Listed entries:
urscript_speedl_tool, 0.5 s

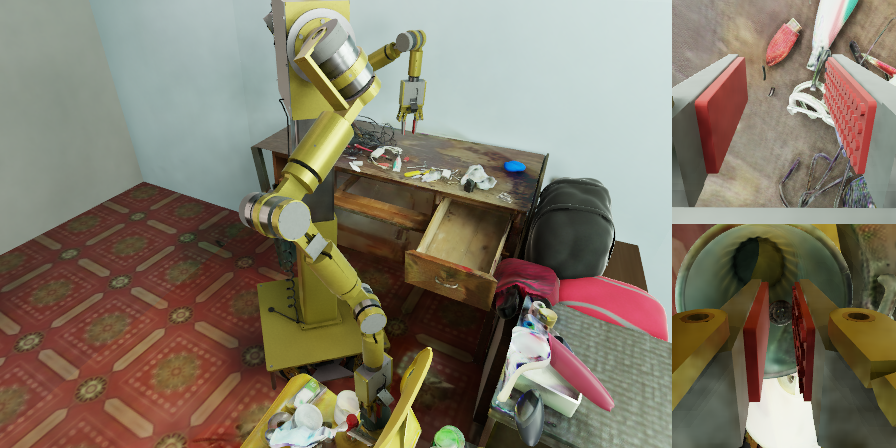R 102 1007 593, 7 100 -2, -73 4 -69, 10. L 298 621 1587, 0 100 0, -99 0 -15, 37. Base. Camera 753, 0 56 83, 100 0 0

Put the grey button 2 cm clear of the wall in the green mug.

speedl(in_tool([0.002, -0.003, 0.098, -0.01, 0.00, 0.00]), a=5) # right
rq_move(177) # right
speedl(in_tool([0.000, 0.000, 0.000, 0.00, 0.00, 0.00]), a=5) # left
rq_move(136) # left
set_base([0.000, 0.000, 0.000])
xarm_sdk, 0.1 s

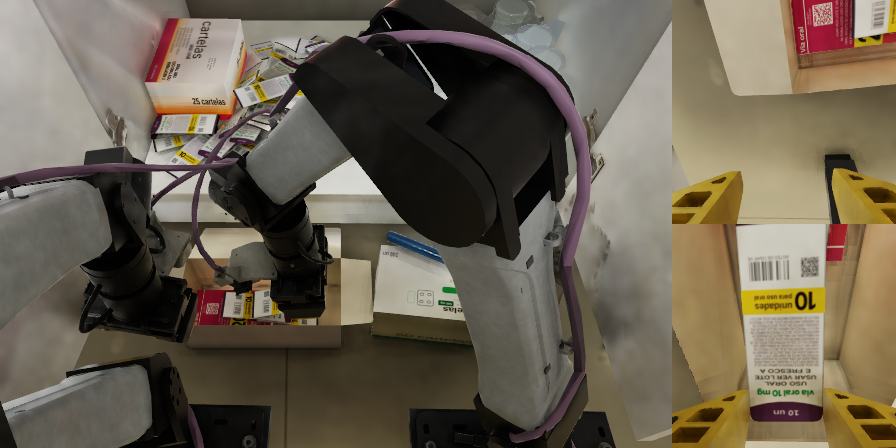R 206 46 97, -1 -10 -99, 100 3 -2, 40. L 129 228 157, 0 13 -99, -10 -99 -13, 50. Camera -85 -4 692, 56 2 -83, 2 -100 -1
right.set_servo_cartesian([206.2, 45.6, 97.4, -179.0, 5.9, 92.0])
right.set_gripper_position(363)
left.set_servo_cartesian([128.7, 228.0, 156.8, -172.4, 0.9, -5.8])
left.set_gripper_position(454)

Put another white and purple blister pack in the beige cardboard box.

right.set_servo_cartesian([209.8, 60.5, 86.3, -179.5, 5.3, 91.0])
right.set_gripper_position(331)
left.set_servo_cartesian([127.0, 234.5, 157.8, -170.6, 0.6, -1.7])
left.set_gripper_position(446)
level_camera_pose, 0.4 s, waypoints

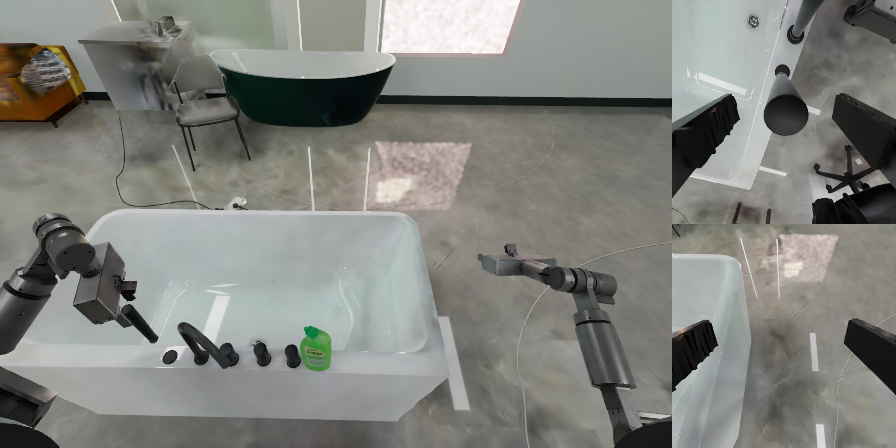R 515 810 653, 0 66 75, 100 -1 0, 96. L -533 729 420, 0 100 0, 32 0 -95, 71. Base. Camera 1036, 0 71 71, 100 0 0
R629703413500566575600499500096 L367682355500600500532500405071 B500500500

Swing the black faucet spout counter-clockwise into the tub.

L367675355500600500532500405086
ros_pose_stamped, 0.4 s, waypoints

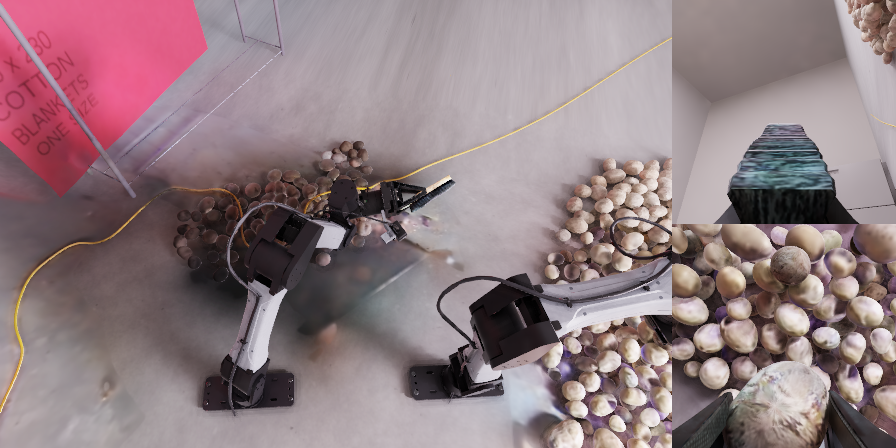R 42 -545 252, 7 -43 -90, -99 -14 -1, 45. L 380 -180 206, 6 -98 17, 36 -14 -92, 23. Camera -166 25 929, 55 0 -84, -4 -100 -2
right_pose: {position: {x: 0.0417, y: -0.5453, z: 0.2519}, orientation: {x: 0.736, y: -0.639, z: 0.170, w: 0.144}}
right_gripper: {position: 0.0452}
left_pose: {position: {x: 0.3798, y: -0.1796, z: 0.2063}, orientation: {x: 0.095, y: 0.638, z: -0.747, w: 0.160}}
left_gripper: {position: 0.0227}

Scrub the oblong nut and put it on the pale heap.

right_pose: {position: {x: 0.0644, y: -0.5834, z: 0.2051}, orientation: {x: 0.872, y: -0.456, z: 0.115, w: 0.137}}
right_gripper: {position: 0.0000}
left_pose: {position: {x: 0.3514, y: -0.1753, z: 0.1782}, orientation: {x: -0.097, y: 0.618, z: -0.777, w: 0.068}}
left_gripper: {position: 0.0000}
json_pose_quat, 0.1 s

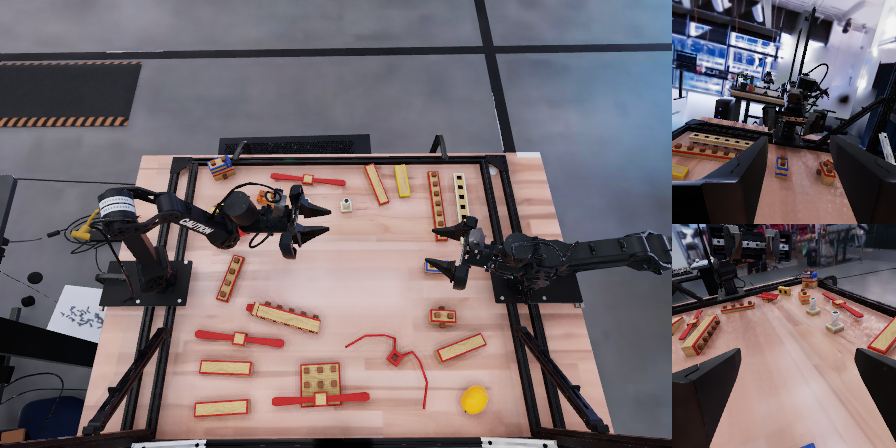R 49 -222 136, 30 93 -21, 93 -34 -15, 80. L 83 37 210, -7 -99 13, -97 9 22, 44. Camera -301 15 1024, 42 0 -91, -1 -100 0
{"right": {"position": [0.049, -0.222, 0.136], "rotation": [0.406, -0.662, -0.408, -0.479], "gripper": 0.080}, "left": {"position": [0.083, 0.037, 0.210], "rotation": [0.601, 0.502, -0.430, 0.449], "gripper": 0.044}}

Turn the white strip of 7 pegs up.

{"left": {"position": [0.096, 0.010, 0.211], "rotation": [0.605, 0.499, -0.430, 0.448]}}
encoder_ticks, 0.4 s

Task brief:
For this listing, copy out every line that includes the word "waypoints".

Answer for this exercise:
level_camera_pose, 0.4 s, waypoints
ros_pose_stamped, 0.4 s, waypoints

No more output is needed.